Nós estamos em guerra no Oriente Médio, com a vida de militares americanos em jogo, mas o Congresso foi incapaz de voltar de seu recesso pré-eleitoral para debater a validade desta guerra ou dar ao presidente a autorização legal apropriada, muitos menos assumir alguma responsabilidade. Quando todos estão tão ocupados correndo, causa surpresa ninguém estar administrando o governo federal?

Segundo o "PolitFact", o senador republicano por Wyoming, John Barrasso, disse, 'Esta é a pausa mais longa feita pelo Congresso em mais de 50 anos'. (...) O senador democrata pela Virgínia, Tim Kaine, o chamou de 'o segundo recesso mais longo desde as eleições de 1960'. Ambos os senadores estão certos. Para Barrasso, 'mais de 50 anos' nos leva a qualquer ano até 1963, ou 51 anos atrás. O histórico mostra que desde 1963, o Congresso costuma fazer pausas breves em setembro, dando aos legisladores várias semanas em outubro para fazer campanha em anos eleitorais, e até mesmo suspende as atividades do ano em outubro. Mas uma pausa prolongada de meados de setembro até meados de novembro nunca ocorreu. A observação de Kaine é precisa".


O que isso tem a ver com os lapsos do Serviço Secreto? Certamente não lhe serve como desculpa, mas se você é um funcionário federal hoje e olhar para os "adultos", que deveriam estar lhe supervisionando, o que você vê? Você vê muitos políticos excessivamente indulgentes com eles mesmos, voltados aos seus próprios interesses, que estão ali apenas para atrair aplausos, dedicando grande parte do tempo deles para arrecadar dinheiro para vencer eleições e então, quando você, como funcionário federal, comete um erro, serem os primeiros a correr aos microfones com falsa preocupação para investigar sua competência –desde que as câmeras estejam registrando.

Isso acaba afetando todos os departamentos, incluindo o Serviço Secreto. Quando tantas pessoas acima de você estão apenas preocupadas cinicamente apenas consigo mesmas, isso mina o moral, o foco e a disciplina. Quando tantos acima de você estão aproveitando, ora, porque então os agentes do Serviço Secreto, que faziam os preparativos para a viagem do presidente à Colômbia em abril de 2012, não poderiam também levar prostitutas para seus quartos e se divertirem um pouco com a conta paga por Washington?

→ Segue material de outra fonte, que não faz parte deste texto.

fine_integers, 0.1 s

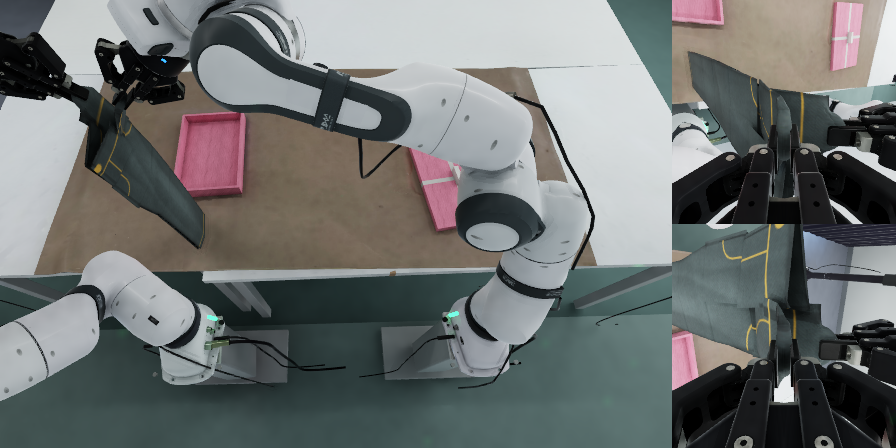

Não é de se estranhar que uma pesquisa do Gallup tenha apontado em 8 de setembro que "apenas 8% do um terço de todos os americanos que acompanha 'atentamente' a política nacional aprovam a forma como o Congresso realiza seu trabalho". Como notou Jon Stewart: "Para se ter uma ideia de quão disfuncional o Serviço Secreto está a esta altura, o Congresso teve que ajudá-lo a encontrar soluções".

Eu não consigo apontar o dedo em algo precisamente, mas dá para sentir atualmente em Washington certa displicência, um ar de vale tudo e que muito poucas pessoas que trabalham para o governo federal se orgulham de seu trabalho, porque, de qualquer forma, tudo é simplesmente improvisado pelo Congresso e pela Casa Branca na última hora. Faz muitos anos desde que alguém nos mobilizou para uma ida à Lua, para algo grande. Então basta comparecer e bater o ponto.

Em dezembro de 2010, eu fui à Casa Branca para uma entrevista. Eu passei pelo posto de controle do Serviço Secreto na Pennsylvania Avenue. Após passar minha pasta pela máquina de raio X, eu segurei o puxador de metal da porta para entrar na Casa Branca. O puxador saiu na minha mão.

"Oh, isso às vezes acontece", disse despreocupadamente o agente do Serviço Secreto à porta, enquanto tentava encaixar o puxador de volta no lugar.

Pessoas que se orgulham de seu trabalho simplesmente não deixam o puxador da porta da Casa Branca cair desse jeito.

De novo, eu não estou desculpando o Serviço Secreto, mas as recentes invasões não me surpreendem, já que grande parte da classe política que supervisiona o serviço é tão míope, voltada para o próprio umbigo e tem aversão a risco. Quando as pessoas que nos governam se tornam tão cínicas, polarizadas e disfuncionais, isso certamente influencia a burocracia. Aquilo que está embaixo é como aquilo que está em cima.